• Moliere
    4.6k
    The amount of time and types of things you do for each other can be said to be physical quantities. I could even say that feelings are physical as well, but I don't like to use those incoherent terms, "physical" and "mental". Everything is information. Your feelings inform you of the state of your body and can say that they are the relationship between mind and body. Relationships are a process. Nothing is either physical or mental. It is all process/information.Harry Hindu

    The important thing here is that these aren't measurable quantities that you can independently verify.
  • TheWillowOfDarkness
    2.1k


    I'm not talking about just individual preferences. I'm talking about a feature of a person that is womanhood or manhood. This is an objective feature which will defy the preferences of some individuals.

    If you want to use an "umbrella term" to look people into one particular notion of what manhood or womanhood might be, they objective feature of their manhood or womanhood will defy you. When you get up up spluttering: "Buuuutttt, they cannot have womanhood/manhood. They don't have these genitals/chromosomes/hormones/behave in the right way....," the objective fact of their womanhood or manhood will not care one iota for you preference for womanhood/manhood to be restricted to your preferred set of traits.

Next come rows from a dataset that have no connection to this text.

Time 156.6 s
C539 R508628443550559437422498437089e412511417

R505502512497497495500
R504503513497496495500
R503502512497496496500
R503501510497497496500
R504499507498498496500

The truth of womanhood or manhood itself will always win.

    Why call it manhood or womanhood? It's the feature of the person we are describing. A woman, whatever her traits. A man, whatever his traits. We don't call it manhood or woman because we get told the specific traits someone (we have the precise descriptions of body part, behaviour, etc. for that) has, we do so because we are talking about the specific feature of belonging to manhood and womanhood.

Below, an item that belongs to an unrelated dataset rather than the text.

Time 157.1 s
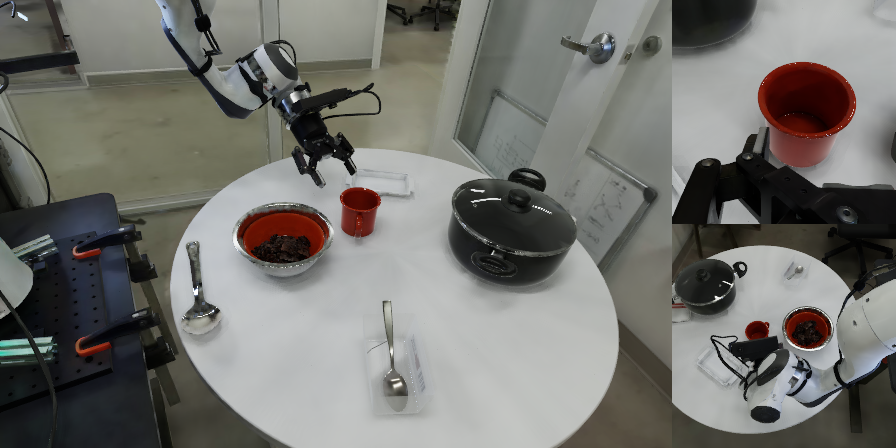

    Neither have ever been "umbrella terms." In the context of describing as belonging manhood or womanhood, they are descriptions that an individual has the trait of being a man or being a women.

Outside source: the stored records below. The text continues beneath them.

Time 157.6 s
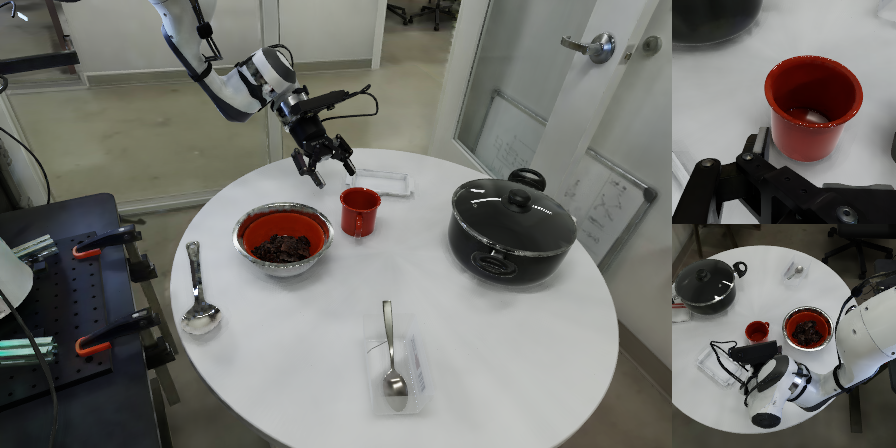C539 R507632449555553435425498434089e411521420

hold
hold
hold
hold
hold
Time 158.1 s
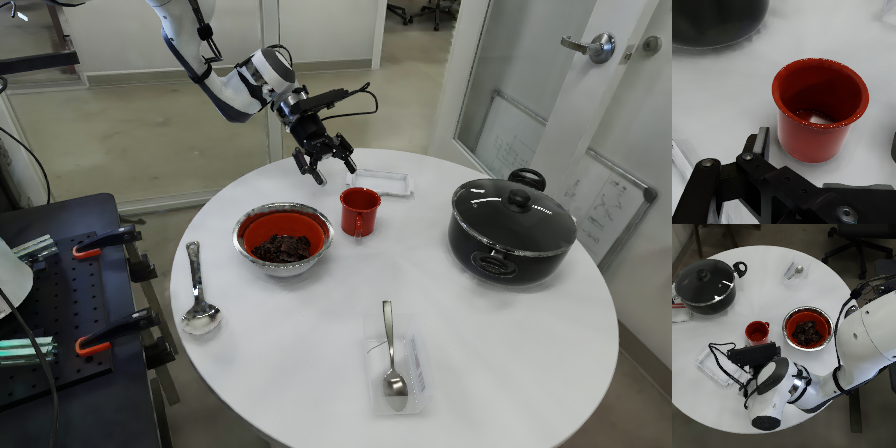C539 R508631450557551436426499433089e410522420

    The so called "umbrella term" has only ever been used by those who are interested in declaring men and woman have to be one thing or another, an attempt to institute their preference for men and women over the objective feature of being a man or woman. It's never what is referenced when someone is described as being a man or a woman.
  • Harry Hindu
    5.1k
    The important thing here is that these aren't measurable quantities that you can independently verify.Moliere
    Of course they are. Time is measurable and the things people do for each other are categorical.
  • Harry Hindu
    5.1k
    I don't see how any of this is any different from the post I responded to, so my previous post stands. Your whole post is circular. You simply state that there is some objective feature that is called either "manhood" or "womanhood", but fail to actually point out what that objective feature is. If it is objective, then we can all see it.

    Does the fact that I prefer chocolate ice cream fall under "manhood" or "womanhood"?

    And if the notion of "manhood" and "womanhood" are of an individual preference or feeling, then how can you call someone who has a different notion of what "manhood" and "womanhood" are a "bigot"? You people just keep contradicting yourselves. Can you please filter your thoughts a bit more for consistency before posting them?
  • Moliere
    4.6k
    What actions with respect to time lets you know if someone you met is the nephew of someone else?
  • Harry Hindu
    5.1k
    Aren't we getting off topic here? I did say time and the types of things people do for each other and genetic relationships are what make your identity. I also said that we have many different identities. Some identities are measured by one or more of those three features, while some are measured by just one. Nephew, for instance, is of the genetic type. Friend could probably be measured by time and the things people do for each other.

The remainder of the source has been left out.